Ahora todas la mañanas estoy madrugando para ir a clases de inglés. Me gusta el idioma y necesito mejorarlo. Lo malo es que la clases, que por ciertos son gratis gracias a mi trabajo, no me gustan. No sólo tengo que aprender, sino que tengo que hablar y jugar con extraños. Hay quienes disfrutan de hablar mucho no sólo en español sino también en inglés. A mi, me basta y me sobra con las palabras que son necesarias en cualquier idioma.
¿Por qué a la gente le gusta tanto hablar?
Yo hablo por necesidad. Si por mi fuera, me quedaría en silencio y no me molestaría que la gente dejara de hablarme. Sería ideal que nos quedáramos mudos y tuviéramos que encontrar la manera de comunicarnos en medio del silencio.
Basta con decir la información que requerimos y ya. No veo la necesidad de tener que hablar y hablar de cosas que nadie preguntó.
Tengo la suerte de que cada vez que tomo un taxi, me toca un chofer que no se conforma con que la dirección y algunas instrucciones adicionales de cómo llegar a donde quiero ir. Suelen comenzar a hablar de cosas que nadie la preguntó. Una vez en Apodaca, un taxista que nos llevó a mi esposa y a mi del aeropuerto a la casa de mi cuñada nos quería convertir a la religión católica. Nosotros ya somos católicos. Pero el taxista estaba tan entusiasmado hablando de Jesús, el perdón, la salvación y los valores que preferimos callarnos y aguantar el inútil sermón hasta que llegáramos al destino.

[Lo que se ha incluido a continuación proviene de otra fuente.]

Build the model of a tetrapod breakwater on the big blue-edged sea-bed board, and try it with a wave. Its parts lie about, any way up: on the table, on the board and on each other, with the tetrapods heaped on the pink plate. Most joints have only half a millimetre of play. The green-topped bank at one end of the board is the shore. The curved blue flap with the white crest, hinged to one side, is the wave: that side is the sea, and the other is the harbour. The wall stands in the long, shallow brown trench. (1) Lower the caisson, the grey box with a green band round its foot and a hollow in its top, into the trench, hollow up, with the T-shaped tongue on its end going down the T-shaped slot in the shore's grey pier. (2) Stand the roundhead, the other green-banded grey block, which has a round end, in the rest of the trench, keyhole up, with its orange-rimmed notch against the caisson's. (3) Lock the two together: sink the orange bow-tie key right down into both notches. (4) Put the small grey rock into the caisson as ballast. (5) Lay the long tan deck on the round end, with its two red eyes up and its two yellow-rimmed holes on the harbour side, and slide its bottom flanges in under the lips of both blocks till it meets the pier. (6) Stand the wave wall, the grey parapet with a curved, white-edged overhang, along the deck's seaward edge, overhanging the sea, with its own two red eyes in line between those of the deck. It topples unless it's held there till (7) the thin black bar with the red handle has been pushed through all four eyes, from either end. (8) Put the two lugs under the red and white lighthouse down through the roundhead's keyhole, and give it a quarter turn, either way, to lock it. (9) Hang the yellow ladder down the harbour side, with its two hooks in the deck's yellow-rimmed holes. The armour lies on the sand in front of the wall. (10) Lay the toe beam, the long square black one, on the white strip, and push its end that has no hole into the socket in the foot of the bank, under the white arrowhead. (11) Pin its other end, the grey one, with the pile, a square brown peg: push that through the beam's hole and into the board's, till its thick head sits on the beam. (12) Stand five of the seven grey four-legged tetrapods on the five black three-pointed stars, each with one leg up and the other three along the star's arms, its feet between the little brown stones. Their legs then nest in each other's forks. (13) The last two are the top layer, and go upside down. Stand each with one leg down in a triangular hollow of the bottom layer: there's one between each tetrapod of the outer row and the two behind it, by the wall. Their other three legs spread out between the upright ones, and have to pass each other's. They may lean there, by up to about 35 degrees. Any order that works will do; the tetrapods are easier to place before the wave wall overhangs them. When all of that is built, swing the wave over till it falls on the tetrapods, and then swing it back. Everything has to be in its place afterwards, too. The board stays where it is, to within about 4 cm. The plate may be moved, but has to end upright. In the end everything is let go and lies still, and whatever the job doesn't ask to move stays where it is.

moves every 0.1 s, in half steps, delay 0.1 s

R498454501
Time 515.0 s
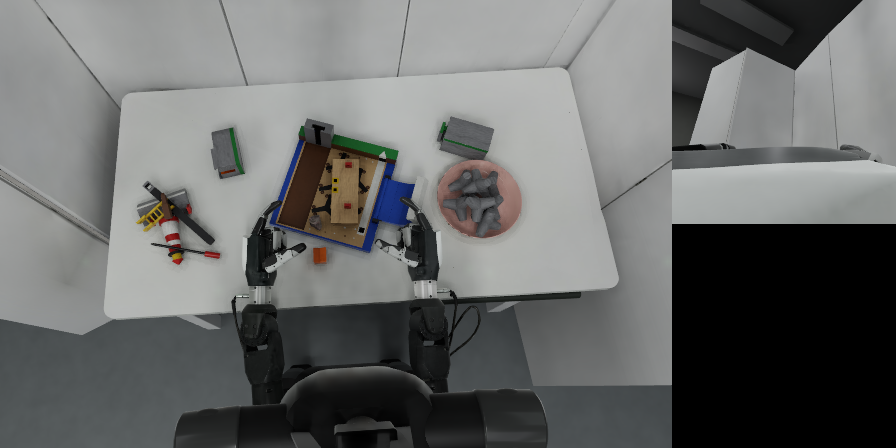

Hace un par de días otro taxista en la ciudad de México nos contó la historia de su vida en sólo 15 minutos. Fue de veras increíble, incómodo y absurdo. Hablábamos primero del tráfico y como si le hubieran prendido un cohete en la boca comenzó a contar que lleva 22 años de separado, que su ex mujer intentó matarlo varias veces con cuchillos, a balazo, a golpes por celos. Que se divorció de ella y que luego varias mujeres lo mantuvieron hasta que se volvió a casar con otra mujer bellísima con la que nunca se ha peleado. Tiene una hermosa hija que ha crecido sana y feliz porque sus papás jamás han discutido...
¿Y a mi qué carajos me importa todo esto? Me preguntaba mientras veía pasar lentamente los semáforos rumbos a mi casa.
Cuando llegamos al edificio nos encontramos con que los vecinos habían organizado una fiesta, una pre posada. ¡Uy, que gusto! Subimos al departamento y un par de horas después mi esposa me obligó a bajar con una bolsa de sabritas y una refresco de dos litros para "cooperar" con los vecinos. Pasé 20 minutos tratando de convencerme de que sí podía bajar los escalones hasta el estacionamiento, decir buenas noches dejar en alguna mesa la comida excursarme con los vecinos porque me esposa se sentía mal y huir. No pude. Me fue imposible convencerme de que no era tan malo, pero al final igual lo hice. Como si me sumergiera en un estanque lleno de pirañas, bajé los cinco pisos y saludé a un par de vecinos, que sorpresivamente, me recibieron de buen agrado. Dejé la comida en la única mesa y cuando ya me iba me invitaron ponche. Lo rechacé lo más amablemente que pude, pero insistieron. Al final acepté, me dieron dos vasos de rico, muy rico ponche, con mucha fruta y dulce, caliente y refrescante al mismo tiempo, y luego huí.
Yo no tengo la necesidad imperiosa de comunicarme con la gente, de platicarle mi vida, de decir incoherencias. Pero por alguna razón que desconozco, a la gente le gusta socializar y hablar de cosas sin importancia. ¿Por qué y para qué lo hace? Me pregunto.